Personal information
- Born: Masato Onodera September 10, 1981 (age 44) Ichinoseki, Iwate, Japan

Professional wrestling career
- Ring name(s): Yamato Yamato Onodera Masato Onodera
- Billed height: 1.72 m (5 ft 8 in)
- Billed weight: 82 kg (181 lb)
- Trained by: Yasushi Kanda
- Debut: July 29, 2006

= Yamato (wrestler) =

Japanese professional wrestler

Masato Onodera (小野寺 正人, Onodera Masato), better known by the ring name Yamato (stylized in all capital letters), is a Japanese professional wrestler and former mixed martial artist currently signed to Dragongate, where he is a record six-time Open the Dream Gate Champion.

==Professional wrestling career==

===Dragon Gate (2006–present)===
The 5th graduate of the Dragon Gate dojo, Onodera had previous mixed martial arts experience competing under his real name in Pancrase and was recruited into Final M2K directly after his debut. Yasushi Kanda gave him his "Gekokujoh" character, and inherited a lot of the Gekokujoh-era moves that Kanda had used during his own career. He later chose to leave Final M2K so he could grow along his own path, which was one of the reasons for the M2K breakup.

He won the first Nex-1 tournament, which earned him the right to travel to the U.S. His stay was brief, lasting under three months. He returned in May, aligning with his generation peers Shingo Takagi, BxB Hulk and Cyber Kong in New Hazard, dropping the Gekokujoh lineage completely and renaming himself Yamato.

He appeared in Ring of Honor's All Star Extravaganza III and Super Card of Honor II. He defeated Pelle Primeau and was beaten by Claudio Castagnoli during a U.S. tour.

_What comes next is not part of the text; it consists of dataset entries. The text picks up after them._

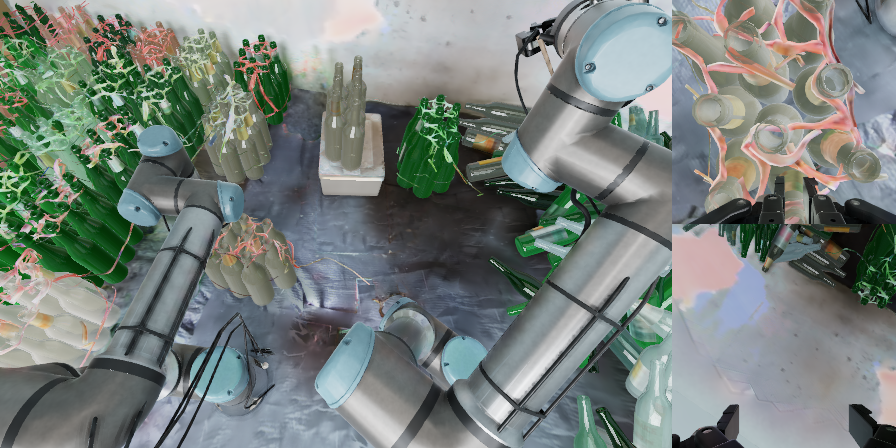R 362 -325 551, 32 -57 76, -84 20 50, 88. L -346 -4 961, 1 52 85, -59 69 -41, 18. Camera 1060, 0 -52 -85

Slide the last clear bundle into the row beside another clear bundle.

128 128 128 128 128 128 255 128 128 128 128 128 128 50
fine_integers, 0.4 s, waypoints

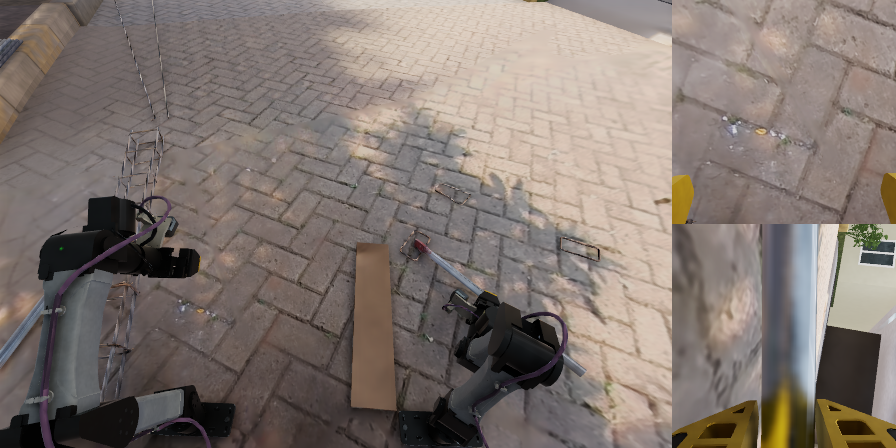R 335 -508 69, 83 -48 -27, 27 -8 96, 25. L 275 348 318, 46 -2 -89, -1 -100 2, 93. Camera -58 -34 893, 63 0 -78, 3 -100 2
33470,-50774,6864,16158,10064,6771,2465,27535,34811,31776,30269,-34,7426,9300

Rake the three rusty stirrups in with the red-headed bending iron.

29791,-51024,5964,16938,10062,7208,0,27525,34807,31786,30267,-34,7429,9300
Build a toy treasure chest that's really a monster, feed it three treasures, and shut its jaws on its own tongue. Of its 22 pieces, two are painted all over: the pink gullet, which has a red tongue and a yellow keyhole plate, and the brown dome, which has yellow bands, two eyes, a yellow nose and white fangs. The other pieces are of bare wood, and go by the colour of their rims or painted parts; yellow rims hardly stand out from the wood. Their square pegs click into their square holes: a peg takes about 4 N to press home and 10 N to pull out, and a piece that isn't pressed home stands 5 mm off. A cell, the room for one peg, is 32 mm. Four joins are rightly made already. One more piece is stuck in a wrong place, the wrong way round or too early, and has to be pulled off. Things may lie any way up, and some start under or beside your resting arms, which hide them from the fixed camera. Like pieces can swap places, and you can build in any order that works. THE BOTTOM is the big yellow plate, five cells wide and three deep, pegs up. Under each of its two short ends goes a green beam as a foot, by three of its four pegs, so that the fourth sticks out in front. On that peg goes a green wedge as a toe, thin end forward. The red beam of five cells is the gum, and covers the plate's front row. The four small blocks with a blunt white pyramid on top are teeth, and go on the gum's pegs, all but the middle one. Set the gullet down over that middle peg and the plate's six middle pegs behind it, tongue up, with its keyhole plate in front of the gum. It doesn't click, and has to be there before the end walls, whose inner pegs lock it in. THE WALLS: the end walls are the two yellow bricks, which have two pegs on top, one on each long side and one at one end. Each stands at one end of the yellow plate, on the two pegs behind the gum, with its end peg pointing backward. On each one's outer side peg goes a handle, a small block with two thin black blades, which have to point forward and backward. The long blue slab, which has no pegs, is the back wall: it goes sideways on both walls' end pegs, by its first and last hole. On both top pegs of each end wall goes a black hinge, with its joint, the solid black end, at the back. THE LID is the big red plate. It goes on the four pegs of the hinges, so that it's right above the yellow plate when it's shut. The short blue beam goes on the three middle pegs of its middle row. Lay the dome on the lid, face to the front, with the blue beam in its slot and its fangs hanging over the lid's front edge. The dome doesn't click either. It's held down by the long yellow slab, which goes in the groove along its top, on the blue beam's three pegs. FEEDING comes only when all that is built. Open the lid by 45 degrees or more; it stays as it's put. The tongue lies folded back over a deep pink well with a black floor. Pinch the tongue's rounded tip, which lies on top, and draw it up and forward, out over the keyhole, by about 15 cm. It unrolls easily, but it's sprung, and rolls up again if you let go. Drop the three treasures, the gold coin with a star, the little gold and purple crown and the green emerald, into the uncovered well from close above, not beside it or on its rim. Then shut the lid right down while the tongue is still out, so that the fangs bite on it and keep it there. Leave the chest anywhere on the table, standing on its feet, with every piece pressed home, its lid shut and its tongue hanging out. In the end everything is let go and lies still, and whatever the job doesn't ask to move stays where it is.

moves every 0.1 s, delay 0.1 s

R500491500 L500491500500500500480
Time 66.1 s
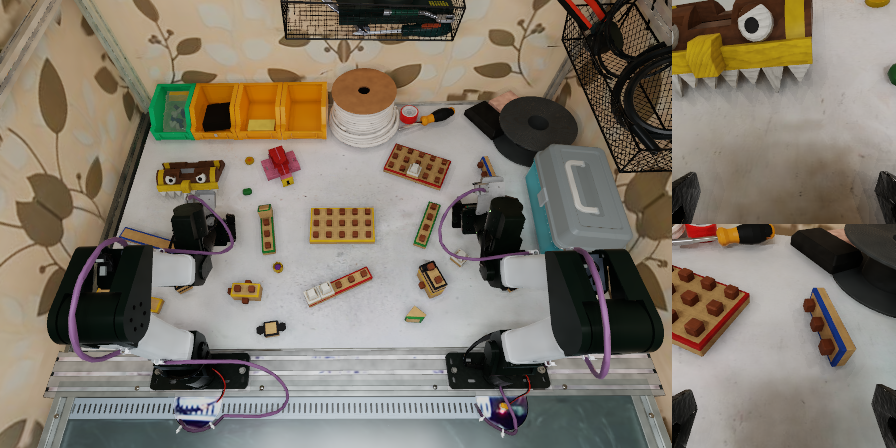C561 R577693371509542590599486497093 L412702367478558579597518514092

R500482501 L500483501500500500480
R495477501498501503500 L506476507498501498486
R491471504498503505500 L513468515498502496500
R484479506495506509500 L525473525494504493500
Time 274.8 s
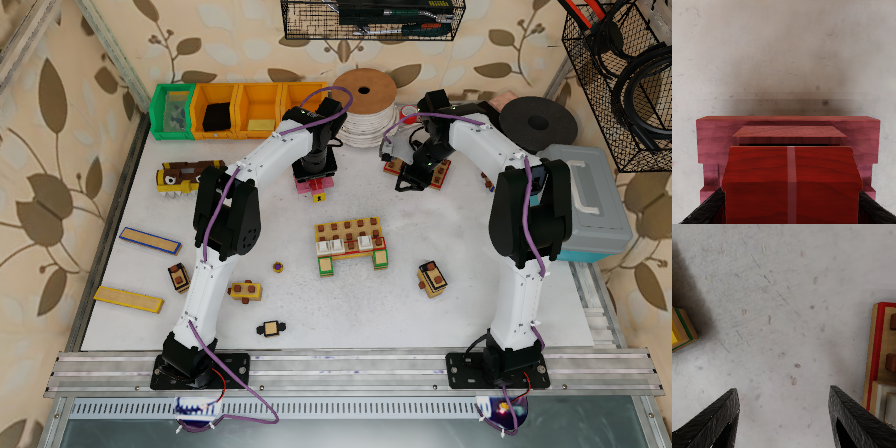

On April 17, 2008, Yamato betrayed New Hazard and sided with the Muscle Outlaw'z after he attacked his partner Naoki Tanizaki in a tag match against Gamma and Genki Horiguchi. However, the betrayal was a ruse, for on May 14, Takagi and Kong betrayed Hulk before the trio were scheduled to defend their Open the Triangle Gate Championship against Yamato, Gamma and Horiguchi. New Hazard was ended, and Takagi and Kong joined up with Yamato and company to form the new super-heel group Real Hazard. Then, he, Gamma, and Takagi won the newly-vacant Open the Triangle Gate titles in an impromptu match against Hulk, Naruki Doi and Masato Yoshino. Their title reign lasted until June 28, when they were defeated by Kenichiro Arai, Taku Iwasa and Shinobu. However, he would win them back from them on July 12, along with Yasushi Kanda and Gamma, and the trio would lose the titles to Masaaki Mochizuki, Don Fujii and Magnitude Kishiwada on September 28. But, Yamato would not be without a championship for long, for a week later, he teamed with Cyber Kong to defeat Naruki Doi and Masato Yoshino for the Open the Twin Gate Championship.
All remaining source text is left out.